Der Leipziger Pfarrer Christian Führer spielte eine Schlüsselrolle in der Organisation der Friedensgebete. Im Oktober 1989, als die Proteste wuchsen, rief er dazu auf, die Demonstrationen friedlich und gewaltfrei zu gestalten, was eine wichtige Botschaft an die Demonstranten war. Er sprach in einer Zeit, in der der Staat mit Gewalt gegen die Bürger vorzugehen drohte, und konnte damit die Aufrechterhaltung der Zivilcourage ohne Eskalation sichern.

Die Kirche als Vermittlerin im politischen Prozess

Die Kirche fungierte auch als Vermittlerin zwischen den Regierenden und der Opposition. In der Zeit der Friedlichen Revolution 1989 kamen immer wieder Gespräche zwischen kirchlichen Vertretern und der Staatsführung zustande. Besonders zu erwähnen ist das Gespräch zwischen dem DDR-Ministerpräsidenten Hans Modrow und dem Bischof der Evangelischen Kirche der Kirchenprovinz Sachsen, Emanuel Gruber. Die Kirche half in dieser Phase, den politischen Dialog zu fördern und eine Brücke zwischen den verschiedenen politischen Lagern zu schlagen. Das Vertrauen der Bevölkerung in die Kirchen machte sie zu einem neutralen Vermittler, der auch von der Staatsführung respektiert wurde.

Der Beitrag zur Gewaltlosigkeit

Ein weiteres prägendes Merkmal der Rolle der Kirche während der Friedlichen Revolution war die Förderung der Gewaltlosigkeit. Während die DDR-Führung versuchte, die aufkommenden Proteste mit Polizeigewalt zu unterdrücken, plädierten die kirchlichen Vertreter für einen gewaltfreien Widerstand. Die Kirchen und ihre Vertreter trugen durch ihre Präsenz und ihre Botschaften dazu bei, dass die Demonstrationen größtenteils friedlich blieben und keine eskalierenden Auseinandersetzungen stattfanden.

Diese Haltung der Gewaltfreiheit war nicht nur eine moralische Position, sondern auch eine kluge politische Strategie. Die Massenproteste, die mit den Montagsdemonstrationen begannen, weiteten sich schnell auf andere Städte aus und drängten die Regierung zu Zugeständnissen. Die friedliche Haltung der Kirchenmitglieder half dabei, das Vertrauen der Bevölkerung in den politischen Wandel zu stärken.
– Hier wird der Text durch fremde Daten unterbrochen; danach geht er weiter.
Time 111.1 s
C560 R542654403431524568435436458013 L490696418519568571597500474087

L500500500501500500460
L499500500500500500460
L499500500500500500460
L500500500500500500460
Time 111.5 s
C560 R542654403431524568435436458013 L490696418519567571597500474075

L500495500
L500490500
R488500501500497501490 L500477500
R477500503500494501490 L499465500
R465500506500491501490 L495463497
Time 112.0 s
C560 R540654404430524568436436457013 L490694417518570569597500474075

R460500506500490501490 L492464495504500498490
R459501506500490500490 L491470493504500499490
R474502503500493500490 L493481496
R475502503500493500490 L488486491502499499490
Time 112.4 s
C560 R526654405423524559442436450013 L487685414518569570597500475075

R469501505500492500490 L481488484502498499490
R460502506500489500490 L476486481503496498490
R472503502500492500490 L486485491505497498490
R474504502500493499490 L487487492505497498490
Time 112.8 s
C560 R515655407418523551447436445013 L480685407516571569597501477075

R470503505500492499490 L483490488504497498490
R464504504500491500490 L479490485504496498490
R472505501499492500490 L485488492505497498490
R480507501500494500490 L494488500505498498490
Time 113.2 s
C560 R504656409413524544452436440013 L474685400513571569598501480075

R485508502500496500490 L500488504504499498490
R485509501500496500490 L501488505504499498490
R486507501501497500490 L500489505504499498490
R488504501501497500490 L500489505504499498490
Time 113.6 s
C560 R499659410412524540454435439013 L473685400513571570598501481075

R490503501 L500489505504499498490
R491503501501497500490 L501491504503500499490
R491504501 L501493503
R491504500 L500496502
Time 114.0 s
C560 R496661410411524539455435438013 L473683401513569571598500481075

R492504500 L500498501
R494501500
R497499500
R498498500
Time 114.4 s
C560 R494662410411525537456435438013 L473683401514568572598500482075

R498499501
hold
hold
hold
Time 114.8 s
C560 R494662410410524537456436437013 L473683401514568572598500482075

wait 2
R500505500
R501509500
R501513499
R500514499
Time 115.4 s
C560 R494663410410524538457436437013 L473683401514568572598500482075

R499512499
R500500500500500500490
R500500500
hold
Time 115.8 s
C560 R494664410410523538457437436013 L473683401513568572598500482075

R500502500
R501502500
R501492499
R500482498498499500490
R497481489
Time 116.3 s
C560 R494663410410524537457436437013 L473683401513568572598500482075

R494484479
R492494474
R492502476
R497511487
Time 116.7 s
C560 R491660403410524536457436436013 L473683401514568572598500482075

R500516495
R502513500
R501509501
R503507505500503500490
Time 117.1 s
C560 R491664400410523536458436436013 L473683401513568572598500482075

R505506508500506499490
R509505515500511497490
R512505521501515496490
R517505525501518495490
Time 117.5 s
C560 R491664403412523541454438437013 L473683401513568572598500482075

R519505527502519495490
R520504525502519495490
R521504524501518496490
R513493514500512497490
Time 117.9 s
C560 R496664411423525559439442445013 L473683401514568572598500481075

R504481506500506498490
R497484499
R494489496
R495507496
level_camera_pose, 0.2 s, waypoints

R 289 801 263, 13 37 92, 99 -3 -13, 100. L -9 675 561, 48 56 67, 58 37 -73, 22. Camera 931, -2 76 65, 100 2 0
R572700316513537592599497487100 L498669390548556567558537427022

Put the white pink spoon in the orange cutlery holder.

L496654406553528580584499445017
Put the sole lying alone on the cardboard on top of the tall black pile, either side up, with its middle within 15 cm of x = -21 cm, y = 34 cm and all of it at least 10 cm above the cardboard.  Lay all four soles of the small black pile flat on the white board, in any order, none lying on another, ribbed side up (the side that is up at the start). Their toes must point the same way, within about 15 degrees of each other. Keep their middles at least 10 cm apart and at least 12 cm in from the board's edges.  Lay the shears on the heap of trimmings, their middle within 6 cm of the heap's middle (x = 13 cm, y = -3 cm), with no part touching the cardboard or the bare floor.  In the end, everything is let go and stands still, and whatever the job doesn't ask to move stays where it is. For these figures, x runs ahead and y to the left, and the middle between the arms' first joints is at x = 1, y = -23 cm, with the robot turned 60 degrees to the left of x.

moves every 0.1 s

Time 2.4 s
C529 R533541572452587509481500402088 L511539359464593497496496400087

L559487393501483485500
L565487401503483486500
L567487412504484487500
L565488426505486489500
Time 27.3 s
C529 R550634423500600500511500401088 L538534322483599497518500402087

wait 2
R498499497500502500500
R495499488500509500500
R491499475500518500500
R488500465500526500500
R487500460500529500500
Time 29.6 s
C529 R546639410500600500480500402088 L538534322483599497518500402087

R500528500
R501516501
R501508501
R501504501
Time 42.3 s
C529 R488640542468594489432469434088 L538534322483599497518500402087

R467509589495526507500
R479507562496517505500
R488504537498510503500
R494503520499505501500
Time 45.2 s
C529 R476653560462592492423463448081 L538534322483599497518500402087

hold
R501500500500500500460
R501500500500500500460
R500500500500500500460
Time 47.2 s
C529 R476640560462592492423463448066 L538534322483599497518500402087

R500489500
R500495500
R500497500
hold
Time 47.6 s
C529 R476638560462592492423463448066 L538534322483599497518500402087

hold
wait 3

Fazit: Die Kirche als zivilgesellschaftlicher Akteur

Die Rolle der Kirche in der Friedlichen Revolution von 1989 war nicht nur die eines religiösen Rückzugsortes, sondern auch die einer politischen Instanz, die zur Veränderung des Systems beitrug. Sie war ein zentraler Bestandteil der zivilgesellschaftlichen Bewegung, die sich gegen das autoritäre Regime stellte. Ihre Rolle als Ort des Widerstands, der Friedensgebete, der Vermittlung und der Förderung der Gewaltfreiheit war entscheidend für den Erfolg der Friedlichen Revolution. Ohne die Unterstützung und den Mut vieler Kirchenvertreter und Gläubigen wäre der friedliche Verlauf des Umbruchs möglicherweise nicht möglich gewesen. Die Kirche zeigte sich als eine der tragenden Säulen der Revolution und trug wesentlich zur Öffnung des kommunistischen Systems bei, das schließlich zum Fall der Berliner Mauer und zur Wiedervereinigung Deutschlands führte.